Some days you find yourself in the woods, wandering the banks of a shallow lake. There is a great old willow on the island that breaks the surface in the heart of the lake, surrounded by king cups and gunnera. The water is clear and shimmers with the movements of tadpoles and carp and tiny killifish below the surface. The cedar trees that ring the lake bank whisper secrets to the wind as it blows through their needles, weaving stories into the very air of the forest.
There is a woman here, in the forest, that you have known for a long time. She drinks from the water of the lake, built her home from cedar wood. She cultivates a garden of lettuce and kitchen herbs, but most days she is out among the trees, harvesting from the land. Once, when you were younger, you stumbled upon her moulding a small figure from clay and lake water. It had fascinated you, but you could not explain why. You ran to the other side of the lake, where she could not see you, and made your own figure. It was ugly, a deformed rendition of a human – you were young, your artistic skill was only just developing – but you were delighted, you loved the figure. You left it to bake in the sun. When you returned, as the sun was setting, you marvelled at your creation, golden in the dying light. It was heavier than you remembered making it, and you lifted it with care, but a sound deep in the forest startled you, and you dropped the figure. You remember the fear as it slipped from your fingers. You remember the sound of it shattering on the rocks, you could’ve sworn you heard it scream, you are certain you saw it bleed.
Today the woman is on the island in the lake. A rowing boat bobs gently on the water where it is tied to a tree among the reeds. A kingfisher perches on an oar, a jewel among the earth tones of the woods. The woman is on her knees, digging at the foot of the willow tree. She pushes the earth aside with her hands, gently, slowly, rocking on the balls of her feet as she does so. You think about calling to her, but something inside you makes you wait. Your breath catches in your throat. The feeling warms you, like the heat over burning coals, up through your bones, through the very essence of you, shivering and tingling up through your elbows, and round your shoulder blades. You feel everything, the blood pumping through your lungs, the leaves whistling in the breeze, the sound of the water, a frog slipping off from the rocks. Then the feeling was gone, and the woman was burying something, pushing the soft damp earth down with her flattened palms. The soil, replaced, formed a mound, in which she planted a single iris. It transfixes you. The heavy alien head drooping solemnly on its thin green neck.
The woman steps down into her rowing boat and casts off. You know this only from the sounds it makes. You are drawn to that iris, it seems to turn its head and look at you, but this is only an illusion of the wind. You watch the woman row, slowly, across the lake. When she nears the shore, you wander out from the treeline, towards the narrow wooden jetty she ties her boat up at. You have seen her cross the lake many times. Once, you crossed with her, but this was long ago, and those were different times.
Something in the air stops you. You had intended to speak with her, but now, you find it impossible to take another step towards that jetty. Every fibre of your being screams to turn back, to run, and you do not know why.
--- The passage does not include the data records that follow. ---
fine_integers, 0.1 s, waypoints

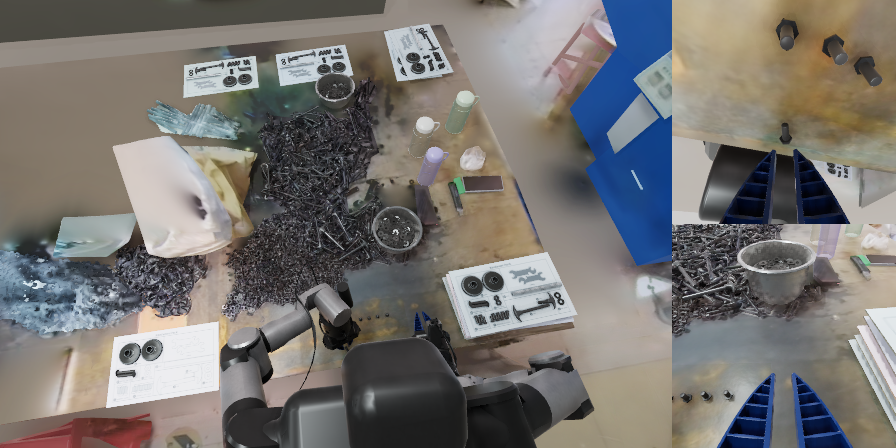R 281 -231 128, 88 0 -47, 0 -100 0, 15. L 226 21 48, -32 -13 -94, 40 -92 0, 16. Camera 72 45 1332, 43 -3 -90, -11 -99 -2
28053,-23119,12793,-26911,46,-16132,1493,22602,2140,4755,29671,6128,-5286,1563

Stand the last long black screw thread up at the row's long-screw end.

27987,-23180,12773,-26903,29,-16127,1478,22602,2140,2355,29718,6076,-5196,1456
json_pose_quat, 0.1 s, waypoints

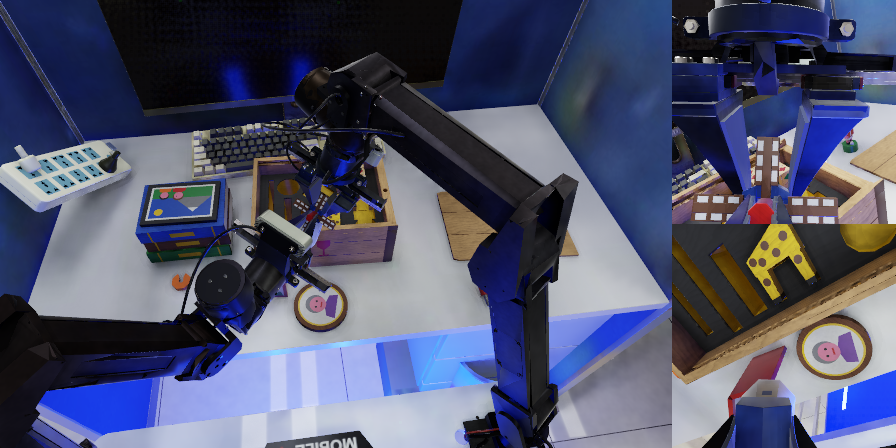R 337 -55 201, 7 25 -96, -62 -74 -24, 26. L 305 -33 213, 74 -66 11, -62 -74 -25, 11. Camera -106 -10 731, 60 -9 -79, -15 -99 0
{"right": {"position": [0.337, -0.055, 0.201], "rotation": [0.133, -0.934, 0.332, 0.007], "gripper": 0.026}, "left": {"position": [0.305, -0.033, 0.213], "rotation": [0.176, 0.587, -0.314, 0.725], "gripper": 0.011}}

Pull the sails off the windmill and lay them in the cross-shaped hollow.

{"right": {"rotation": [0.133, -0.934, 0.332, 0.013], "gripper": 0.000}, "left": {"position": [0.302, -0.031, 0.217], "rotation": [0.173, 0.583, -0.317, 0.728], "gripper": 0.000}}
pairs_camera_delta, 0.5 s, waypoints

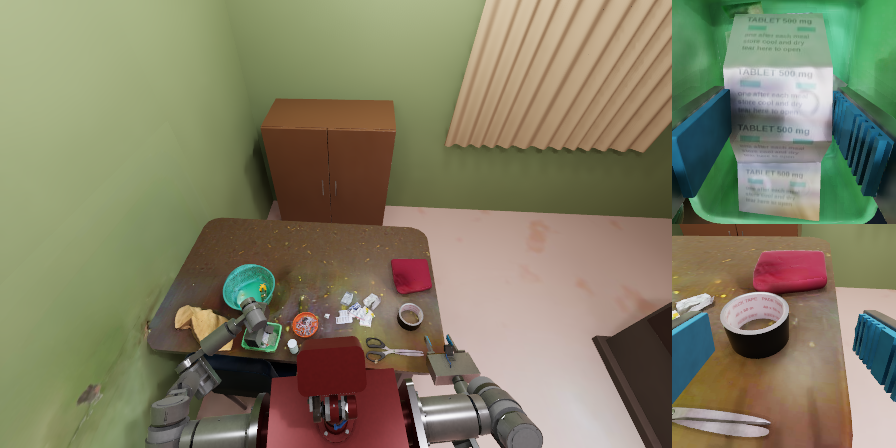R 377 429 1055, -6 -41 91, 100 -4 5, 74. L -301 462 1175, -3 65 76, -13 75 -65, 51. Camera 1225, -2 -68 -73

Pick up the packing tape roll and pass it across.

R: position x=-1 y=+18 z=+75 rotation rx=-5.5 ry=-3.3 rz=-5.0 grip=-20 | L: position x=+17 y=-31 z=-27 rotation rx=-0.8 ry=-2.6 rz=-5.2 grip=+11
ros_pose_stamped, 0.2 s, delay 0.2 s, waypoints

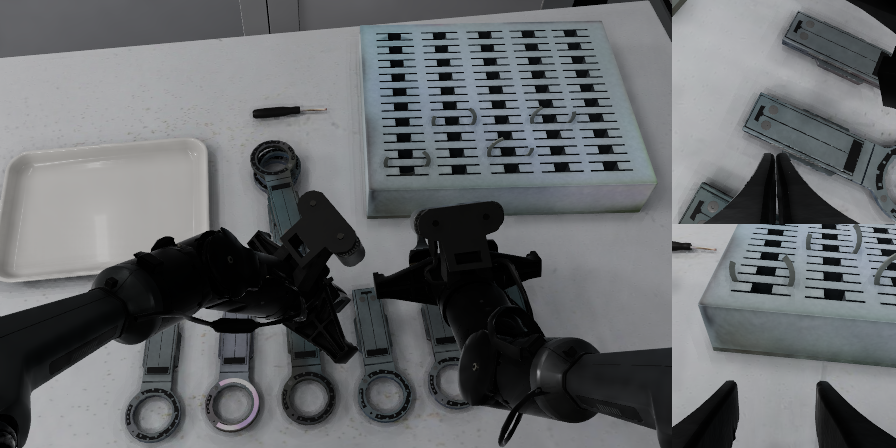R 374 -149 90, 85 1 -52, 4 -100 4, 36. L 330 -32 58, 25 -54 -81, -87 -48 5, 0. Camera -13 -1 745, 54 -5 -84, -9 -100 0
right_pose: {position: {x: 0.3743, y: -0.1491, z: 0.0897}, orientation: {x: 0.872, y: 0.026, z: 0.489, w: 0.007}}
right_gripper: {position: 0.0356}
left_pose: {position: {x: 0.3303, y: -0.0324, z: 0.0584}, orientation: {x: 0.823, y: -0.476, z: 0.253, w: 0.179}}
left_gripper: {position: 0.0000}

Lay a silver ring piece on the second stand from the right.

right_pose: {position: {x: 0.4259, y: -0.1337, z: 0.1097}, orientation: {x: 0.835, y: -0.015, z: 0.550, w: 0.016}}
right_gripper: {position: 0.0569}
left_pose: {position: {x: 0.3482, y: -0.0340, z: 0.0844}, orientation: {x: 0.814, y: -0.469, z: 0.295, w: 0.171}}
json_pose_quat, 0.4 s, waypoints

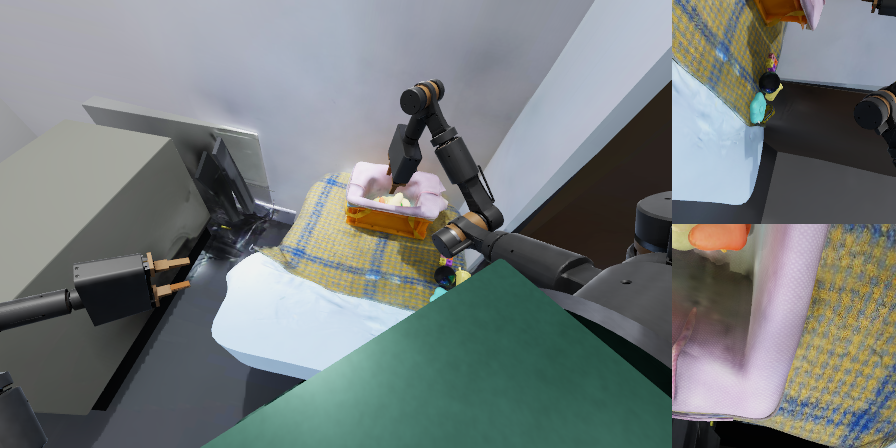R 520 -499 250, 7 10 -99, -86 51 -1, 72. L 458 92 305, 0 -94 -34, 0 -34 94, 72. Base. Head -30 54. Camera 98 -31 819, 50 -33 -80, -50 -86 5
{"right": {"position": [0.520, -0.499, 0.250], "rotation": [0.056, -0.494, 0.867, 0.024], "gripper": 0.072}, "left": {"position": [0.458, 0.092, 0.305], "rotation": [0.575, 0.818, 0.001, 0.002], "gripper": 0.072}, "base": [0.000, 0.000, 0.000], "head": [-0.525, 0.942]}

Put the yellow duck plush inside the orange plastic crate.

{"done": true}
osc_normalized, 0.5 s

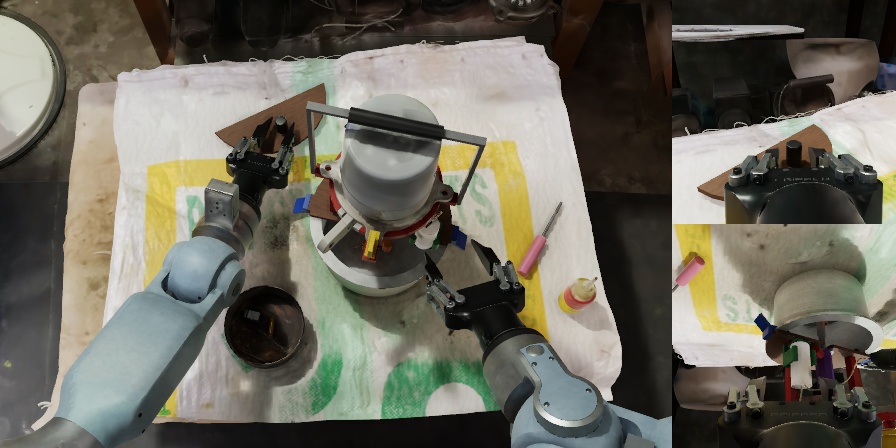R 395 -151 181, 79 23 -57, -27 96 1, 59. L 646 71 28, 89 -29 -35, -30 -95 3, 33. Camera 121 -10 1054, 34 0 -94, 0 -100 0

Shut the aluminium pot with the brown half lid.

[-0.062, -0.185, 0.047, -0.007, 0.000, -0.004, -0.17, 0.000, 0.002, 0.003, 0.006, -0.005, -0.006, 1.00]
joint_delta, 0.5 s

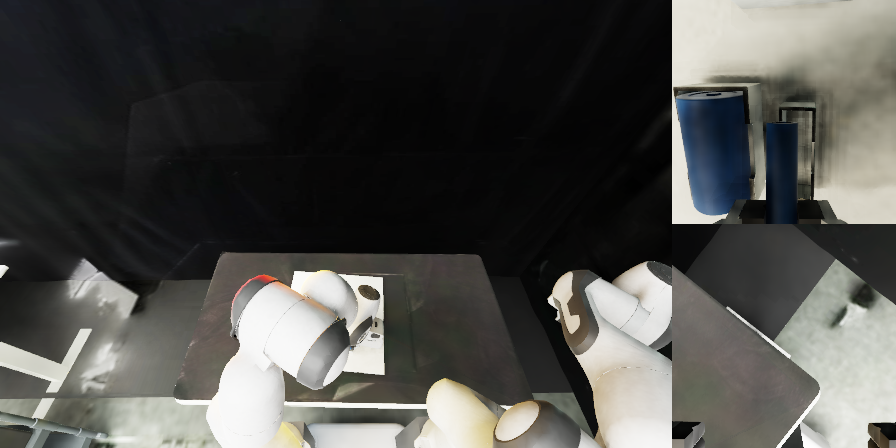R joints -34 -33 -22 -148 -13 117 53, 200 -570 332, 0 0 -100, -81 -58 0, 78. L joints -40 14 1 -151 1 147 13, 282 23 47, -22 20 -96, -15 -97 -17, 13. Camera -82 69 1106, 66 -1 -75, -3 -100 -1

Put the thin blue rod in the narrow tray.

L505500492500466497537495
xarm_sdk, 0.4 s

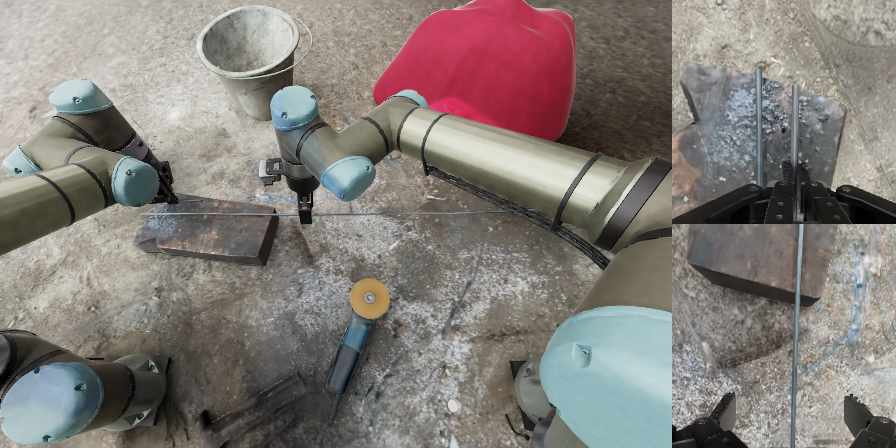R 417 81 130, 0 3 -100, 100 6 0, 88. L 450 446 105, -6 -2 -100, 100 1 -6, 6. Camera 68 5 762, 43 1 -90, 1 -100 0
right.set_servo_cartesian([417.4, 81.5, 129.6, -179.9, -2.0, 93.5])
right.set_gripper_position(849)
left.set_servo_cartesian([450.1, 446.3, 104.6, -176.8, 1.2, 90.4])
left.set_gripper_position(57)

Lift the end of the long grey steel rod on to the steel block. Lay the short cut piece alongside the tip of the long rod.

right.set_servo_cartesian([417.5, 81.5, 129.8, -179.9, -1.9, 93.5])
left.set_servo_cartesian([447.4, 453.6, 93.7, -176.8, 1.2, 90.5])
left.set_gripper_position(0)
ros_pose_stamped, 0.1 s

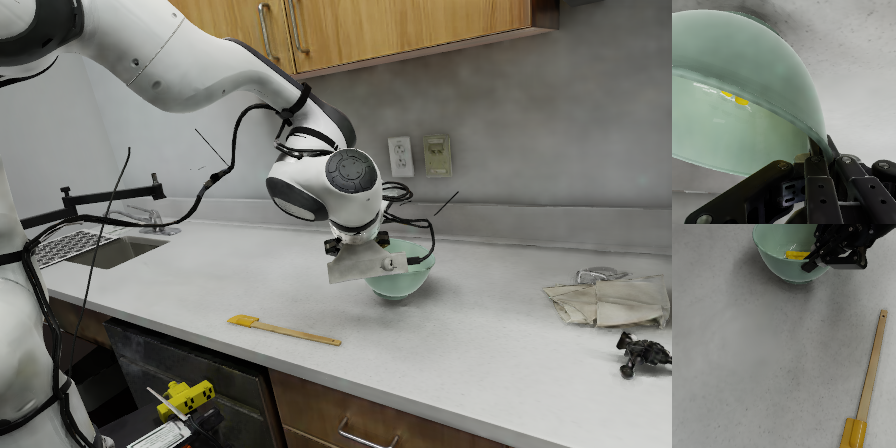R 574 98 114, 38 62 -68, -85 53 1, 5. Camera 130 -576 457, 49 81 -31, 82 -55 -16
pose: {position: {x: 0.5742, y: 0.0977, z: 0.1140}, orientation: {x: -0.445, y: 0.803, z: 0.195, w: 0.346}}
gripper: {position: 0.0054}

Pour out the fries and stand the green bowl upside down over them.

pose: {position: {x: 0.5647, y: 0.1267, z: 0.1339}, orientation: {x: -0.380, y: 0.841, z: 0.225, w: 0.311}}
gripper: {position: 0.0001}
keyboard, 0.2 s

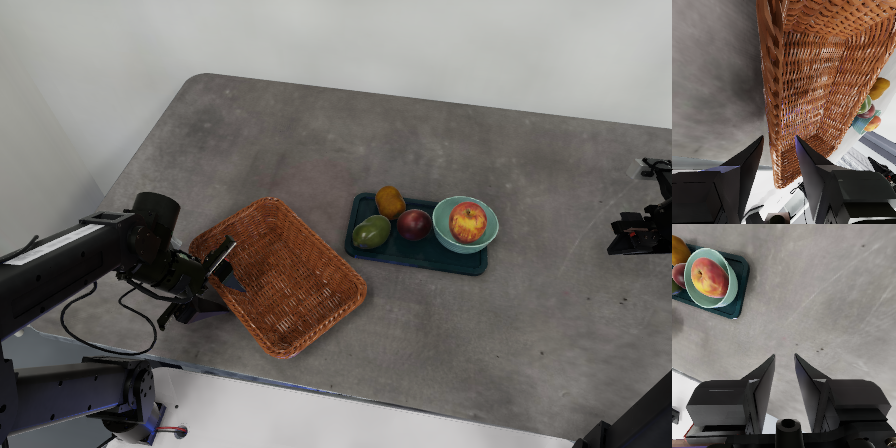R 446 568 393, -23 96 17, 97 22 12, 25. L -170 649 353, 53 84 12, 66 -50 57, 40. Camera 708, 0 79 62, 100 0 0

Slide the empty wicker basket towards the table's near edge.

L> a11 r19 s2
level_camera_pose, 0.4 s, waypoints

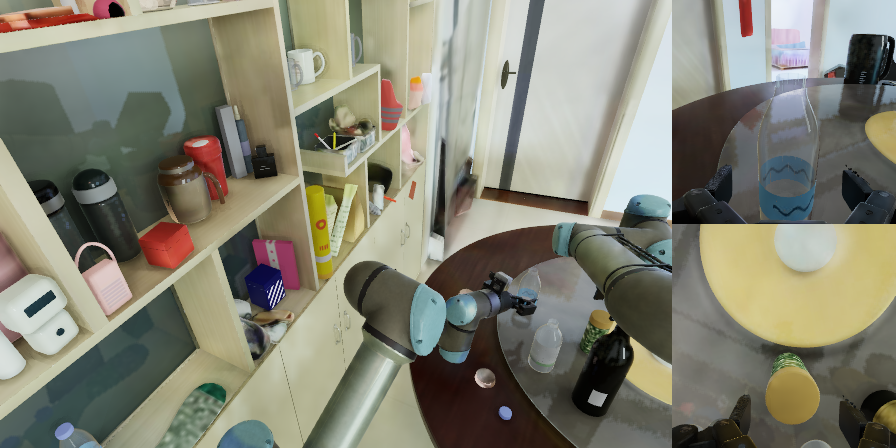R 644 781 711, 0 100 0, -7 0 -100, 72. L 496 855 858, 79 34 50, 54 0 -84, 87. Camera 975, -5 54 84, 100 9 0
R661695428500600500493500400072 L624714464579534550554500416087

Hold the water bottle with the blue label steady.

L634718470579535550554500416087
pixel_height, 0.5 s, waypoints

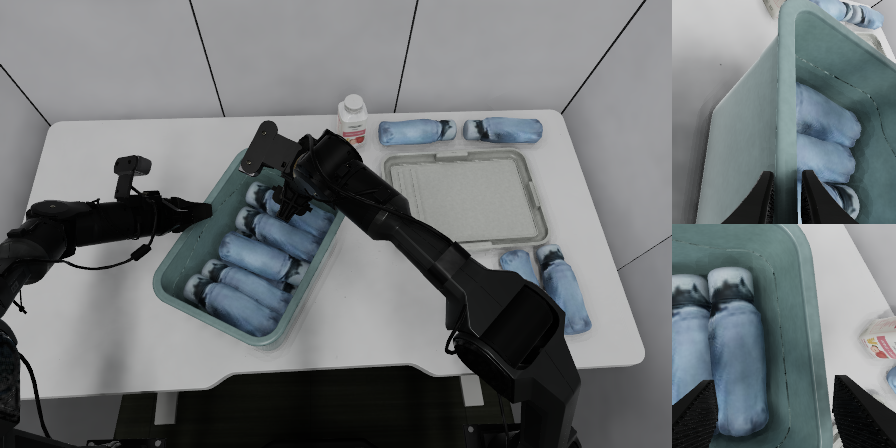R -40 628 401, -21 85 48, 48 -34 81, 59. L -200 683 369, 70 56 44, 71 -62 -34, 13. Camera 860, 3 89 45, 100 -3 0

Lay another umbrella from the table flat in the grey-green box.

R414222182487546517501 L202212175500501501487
She has not seen you yet. You are sure of this. Something in your gut tells you this is not the woman you know, something has changed in her. The forest knows it, the winds know it, now, you know it too. You creep back to the cover of the trees, and watch her tie up her boat, alight, leave. You can still feel the iris watching you.
You wait for the sun to set, for the gold and pinks to fade to star spattered aubergine. You hear the squeak of bats, the soft woosh of owls skimming the cedar branches. The woods buzz in the night-time, the iris watches you all the while.
You walk out to the jetty, the wood creaks under your weight, the lake is silver in the moonlight. You take hold of the side of the little boat, steadying it as you step down. You stand there for a while, one foot on the jetty, one foot in the boat, both hands teasing out the knots that hold the boat to the mooring. The rope is thick and coarse in your hands, the knots are unfamiliar, but not complicated. When the boat is free you step down entirely and take up the single oar.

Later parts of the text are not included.